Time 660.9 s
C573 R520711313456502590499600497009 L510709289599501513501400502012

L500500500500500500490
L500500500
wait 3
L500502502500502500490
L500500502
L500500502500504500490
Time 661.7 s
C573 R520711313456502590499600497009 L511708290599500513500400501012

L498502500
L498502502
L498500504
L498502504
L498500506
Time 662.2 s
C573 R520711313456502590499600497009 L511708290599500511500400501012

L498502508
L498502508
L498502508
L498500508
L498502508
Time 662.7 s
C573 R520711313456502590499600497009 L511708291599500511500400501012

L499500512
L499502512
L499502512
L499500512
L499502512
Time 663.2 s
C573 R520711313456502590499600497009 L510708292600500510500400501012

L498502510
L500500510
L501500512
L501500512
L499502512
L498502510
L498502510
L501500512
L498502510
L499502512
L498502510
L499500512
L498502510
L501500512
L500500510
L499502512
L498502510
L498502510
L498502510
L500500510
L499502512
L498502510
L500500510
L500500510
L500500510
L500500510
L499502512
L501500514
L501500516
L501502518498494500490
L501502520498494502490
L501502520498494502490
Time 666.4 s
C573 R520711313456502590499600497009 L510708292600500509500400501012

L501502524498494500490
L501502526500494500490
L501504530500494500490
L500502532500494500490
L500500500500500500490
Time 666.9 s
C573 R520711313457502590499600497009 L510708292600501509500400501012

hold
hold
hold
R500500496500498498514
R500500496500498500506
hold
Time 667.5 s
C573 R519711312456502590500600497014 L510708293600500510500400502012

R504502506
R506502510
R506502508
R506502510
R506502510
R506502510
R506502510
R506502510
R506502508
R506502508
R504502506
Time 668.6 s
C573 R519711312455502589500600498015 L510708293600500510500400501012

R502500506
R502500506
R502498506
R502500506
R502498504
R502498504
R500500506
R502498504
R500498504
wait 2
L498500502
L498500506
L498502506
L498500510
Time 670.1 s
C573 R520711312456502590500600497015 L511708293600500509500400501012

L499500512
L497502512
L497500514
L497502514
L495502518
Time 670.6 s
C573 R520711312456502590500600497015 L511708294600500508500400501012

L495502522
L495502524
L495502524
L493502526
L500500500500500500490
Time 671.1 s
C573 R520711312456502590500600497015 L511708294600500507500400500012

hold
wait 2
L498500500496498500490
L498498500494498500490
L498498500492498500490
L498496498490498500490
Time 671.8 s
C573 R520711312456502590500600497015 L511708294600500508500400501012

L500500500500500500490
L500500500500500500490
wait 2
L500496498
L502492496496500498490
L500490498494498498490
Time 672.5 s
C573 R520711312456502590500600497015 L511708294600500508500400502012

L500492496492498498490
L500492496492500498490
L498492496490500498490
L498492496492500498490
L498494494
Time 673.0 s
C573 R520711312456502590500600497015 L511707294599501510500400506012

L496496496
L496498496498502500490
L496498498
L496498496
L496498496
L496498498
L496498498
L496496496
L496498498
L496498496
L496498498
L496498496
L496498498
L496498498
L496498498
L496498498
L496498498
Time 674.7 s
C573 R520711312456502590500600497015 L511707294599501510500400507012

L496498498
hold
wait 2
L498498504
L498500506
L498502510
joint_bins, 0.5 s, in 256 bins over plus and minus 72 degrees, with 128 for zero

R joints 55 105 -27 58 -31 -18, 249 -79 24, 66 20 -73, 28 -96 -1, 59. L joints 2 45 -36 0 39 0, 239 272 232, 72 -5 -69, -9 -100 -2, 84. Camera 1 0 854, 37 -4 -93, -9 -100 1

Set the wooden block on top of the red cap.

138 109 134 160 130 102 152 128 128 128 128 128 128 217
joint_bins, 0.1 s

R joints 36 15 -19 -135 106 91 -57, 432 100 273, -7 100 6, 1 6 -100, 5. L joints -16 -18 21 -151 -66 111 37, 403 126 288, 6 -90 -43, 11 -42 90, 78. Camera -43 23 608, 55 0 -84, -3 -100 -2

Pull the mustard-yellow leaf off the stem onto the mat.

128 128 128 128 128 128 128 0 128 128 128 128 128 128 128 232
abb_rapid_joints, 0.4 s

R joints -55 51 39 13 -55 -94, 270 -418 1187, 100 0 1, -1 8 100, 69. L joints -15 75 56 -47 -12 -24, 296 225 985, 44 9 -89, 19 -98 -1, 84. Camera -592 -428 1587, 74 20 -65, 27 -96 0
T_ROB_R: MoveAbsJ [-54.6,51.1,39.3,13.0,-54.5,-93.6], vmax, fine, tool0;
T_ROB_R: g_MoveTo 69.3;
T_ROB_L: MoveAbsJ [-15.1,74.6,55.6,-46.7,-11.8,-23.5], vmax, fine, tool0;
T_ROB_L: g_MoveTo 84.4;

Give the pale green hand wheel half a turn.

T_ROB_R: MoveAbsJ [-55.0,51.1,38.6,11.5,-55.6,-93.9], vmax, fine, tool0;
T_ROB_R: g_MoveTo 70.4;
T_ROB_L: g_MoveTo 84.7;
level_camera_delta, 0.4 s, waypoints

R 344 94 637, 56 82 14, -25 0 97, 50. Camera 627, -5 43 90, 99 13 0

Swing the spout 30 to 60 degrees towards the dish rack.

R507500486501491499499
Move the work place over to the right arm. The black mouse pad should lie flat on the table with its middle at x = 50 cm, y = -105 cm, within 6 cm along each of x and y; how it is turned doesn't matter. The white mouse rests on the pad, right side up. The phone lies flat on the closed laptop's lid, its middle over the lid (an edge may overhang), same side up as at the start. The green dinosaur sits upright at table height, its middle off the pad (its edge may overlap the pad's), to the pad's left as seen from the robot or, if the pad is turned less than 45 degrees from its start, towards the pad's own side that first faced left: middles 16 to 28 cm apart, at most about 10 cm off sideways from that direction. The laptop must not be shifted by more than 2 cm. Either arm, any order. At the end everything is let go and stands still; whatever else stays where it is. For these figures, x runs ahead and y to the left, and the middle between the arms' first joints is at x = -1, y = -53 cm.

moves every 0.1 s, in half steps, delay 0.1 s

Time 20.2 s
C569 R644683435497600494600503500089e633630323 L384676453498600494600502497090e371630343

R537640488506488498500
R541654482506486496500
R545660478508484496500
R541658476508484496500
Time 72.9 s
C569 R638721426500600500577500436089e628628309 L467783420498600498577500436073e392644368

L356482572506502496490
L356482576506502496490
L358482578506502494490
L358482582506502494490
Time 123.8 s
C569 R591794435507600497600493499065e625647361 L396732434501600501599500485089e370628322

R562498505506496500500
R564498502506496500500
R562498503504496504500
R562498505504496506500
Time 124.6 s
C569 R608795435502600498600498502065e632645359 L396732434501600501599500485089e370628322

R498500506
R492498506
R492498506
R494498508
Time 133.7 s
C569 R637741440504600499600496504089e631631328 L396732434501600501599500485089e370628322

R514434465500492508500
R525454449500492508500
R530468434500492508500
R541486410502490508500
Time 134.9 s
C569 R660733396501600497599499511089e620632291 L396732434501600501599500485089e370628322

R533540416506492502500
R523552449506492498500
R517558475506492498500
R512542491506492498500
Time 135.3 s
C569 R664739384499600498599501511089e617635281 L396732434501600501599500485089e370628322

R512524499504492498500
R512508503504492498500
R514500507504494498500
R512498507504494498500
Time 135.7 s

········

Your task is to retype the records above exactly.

Time 660.9 s
C573 R520711313456502590499600497009 L510709289599501513501400502012

L500500500500500500490
L500500500
wait 3
L500502502500502500490
L500500502
L500500502500504500490
Time 661.7 s
C573 R520711313456502590499600497009 L511708290599500513500400501012

L498502500
L498502502
L498500504
L498502504
L498500506
Time 662.2 s
C573 R520711313456502590499600497009 L511708290599500511500400501012

L498502508
L498502508
L498502508
L498500508
L498502508
Time 662.7 s
C573 R520711313456502590499600497009 L511708291599500511500400501012

L499500512
L499502512
L499502512
L499500512
L499502512
Time 663.2 s
C573 R520711313456502590499600497009 L510708292600500510500400501012

L498502510
L500500510
L501500512
L501500512
L499502512
L498502510
L498502510
L501500512
L498502510
L499502512
L498502510
L499500512
L498502510
L501500512
L500500510
L499502512
L498502510
L498502510
L498502510
L500500510
L499502512
L498502510
L500500510
L500500510
L500500510
L500500510
L499502512
L501500514
L501500516
L501502518498494500490
L501502520498494502490
L501502520498494502490
Time 666.4 s
C573 R520711313456502590499600497009 L510708292600500509500400501012

L501502524498494500490
L501502526500494500490
L501504530500494500490
L500502532500494500490
L500500500500500500490
Time 666.9 s
C573 R520711313457502590499600497009 L510708292600501509500400501012

hold
hold
hold
R500500496500498498514
R500500496500498500506
hold
Time 667.5 s
C573 R519711312456502590500600497014 L510708293600500510500400502012

R504502506
R506502510
R506502508
R506502510
R506502510
R506502510
R506502510
R506502510
R506502508
R506502508
R504502506
Time 668.6 s
C573 R519711312455502589500600498015 L510708293600500510500400501012

R502500506
R502500506
R502498506
R502500506
R502498504
R502498504
R500500506
R502498504
R500498504
wait 2
L498500502
L498500506
L498502506
L498500510
Time 670.1 s
C573 R520711312456502590500600497015 L511708293600500509500400501012

L499500512
L497502512
L497500514
L497502514
L495502518
Time 670.6 s
C573 R520711312456502590500600497015 L511708294600500508500400501012

L495502522
L495502524
L495502524
L493502526
L500500500500500500490
Time 671.1 s
C573 R520711312456502590500600497015 L511708294600500507500400500012

hold
wait 2
L498500500496498500490
L498498500494498500490
L498498500492498500490
L498496498490498500490
Time 671.8 s
C573 R520711312456502590500600497015 L511708294600500508500400501012

L500500500500500500490
L500500500500500500490
wait 2
L500496498
L502492496496500498490
L500490498494498498490
Time 672.5 s
C573 R520711312456502590500600497015 L511708294600500508500400502012

L500492496492498498490
L500492496492500498490
L498492496490500498490
L498492496492500498490
L498494494
Time 673.0 s
C573 R520711312456502590500600497015 L511707294599501510500400506012

L496496496
L496498496498502500490
L496498498
L496498496
L496498496
L496498498
L496498498
L496496496
L496498498
L496498496
L496498498
L496498496
L496498498
L496498498
L496498498
L496498498
L496498498
Time 674.7 s
C573 R520711312456502590500600497015 L511707294599501510500400507012

L496498498
hold
wait 2
L498498504
L498500506
L498502510
joint_bins, 0.5 s, in 256 bins over plus and minus 72 degrees, with 128 for zero

R joints 55 105 -27 58 -31 -18, 249 -79 24, 66 20 -73, 28 -96 -1, 59. L joints 2 45 -36 0 39 0, 239 272 232, 72 -5 -69, -9 -100 -2, 84. Camera 1 0 854, 37 -4 -93, -9 -100 1

Set the wooden block on top of the red cap.

138 109 134 160 130 102 152 128 128 128 128 128 128 217
joint_bins, 0.1 s

R joints 36 15 -19 -135 106 91 -57, 432 100 273, -7 100 6, 1 6 -100, 5. L joints -16 -18 21 -151 -66 111 37, 403 126 288, 6 -90 -43, 11 -42 90, 78. Camera -43 23 608, 55 0 -84, -3 -100 -2

Pull the mustard-yellow leaf off the stem onto the mat.

128 128 128 128 128 128 128 0 128 128 128 128 128 128 128 232
abb_rapid_joints, 0.4 s

R joints -55 51 39 13 -55 -94, 270 -418 1187, 100 0 1, -1 8 100, 69. L joints -15 75 56 -47 -12 -24, 296 225 985, 44 9 -89, 19 -98 -1, 84. Camera -592 -428 1587, 74 20 -65, 27 -96 0
T_ROB_R: MoveAbsJ [-54.6,51.1,39.3,13.0,-54.5,-93.6], vmax, fine, tool0;
T_ROB_R: g_MoveTo 69.3;
T_ROB_L: MoveAbsJ [-15.1,74.6,55.6,-46.7,-11.8,-23.5], vmax, fine, tool0;
T_ROB_L: g_MoveTo 84.4;

Give the pale green hand wheel half a turn.

T_ROB_R: MoveAbsJ [-55.0,51.1,38.6,11.5,-55.6,-93.9], vmax, fine, tool0;
T_ROB_R: g_MoveTo 70.4;
T_ROB_L: g_MoveTo 84.7;
level_camera_delta, 0.4 s, waypoints

R 344 94 637, 56 82 14, -25 0 97, 50. Camera 627, -5 43 90, 99 13 0

Swing the spout 30 to 60 degrees towards the dish rack.

R507500486501491499499
Move the work place over to the right arm. The black mouse pad should lie flat on the table with its middle at x = 50 cm, y = -105 cm, within 6 cm along each of x and y; how it is turned doesn't matter. The white mouse rests on the pad, right side up. The phone lies flat on the closed laptop's lid, its middle over the lid (an edge may overhang), same side up as at the start. The green dinosaur sits upright at table height, its middle off the pad (its edge may overlap the pad's), to the pad's left as seen from the robot or, if the pad is turned less than 45 degrees from its start, towards the pad's own side that first faced left: middles 16 to 28 cm apart, at most about 10 cm off sideways from that direction. The laptop must not be shifted by more than 2 cm. Either arm, any order. At the end everything is let go and stands still; whatever else stays where it is. For these figures, x runs ahead and y to the left, and the middle between the arms' first joints is at x = -1, y = -53 cm.

moves every 0.1 s, in half steps, delay 0.1 s

Time 20.2 s
C569 R644683435497600494600503500089e633630323 L384676453498600494600502497090e371630343

R537640488506488498500
R541654482506486496500
R545660478508484496500
R541658476508484496500
Time 72.9 s
C569 R638721426500600500577500436089e628628309 L467783420498600498577500436073e392644368

L356482572506502496490
L356482576506502496490
L358482578506502494490
L358482582506502494490
Time 123.8 s
C569 R591794435507600497600493499065e625647361 L396732434501600501599500485089e370628322

R562498505506496500500
R564498502506496500500
R562498503504496504500
R562498505504496506500
Time 124.6 s
C569 R608795435502600498600498502065e632645359 L396732434501600501599500485089e370628322

R498500506
R492498506
R492498506
R494498508
Time 133.7 s
C569 R637741440504600499600496504089e631631328 L396732434501600501599500485089e370628322

R514434465500492508500
R525454449500492508500
R530468434500492508500
R541486410502490508500
Time 134.9 s
C569 R660733396501600497599499511089e620632291 L396732434501600501599500485089e370628322

R533540416506492502500
R523552449506492498500
R517558475506492498500
R512542491506492498500
Time 135.3 s
C569 R664739384499600498599501511089e617635281 L396732434501600501599500485089e370628322

R512524499504492498500
R512508503504492498500
R514500507504494498500
R512498507504494498500
Time 135.7 s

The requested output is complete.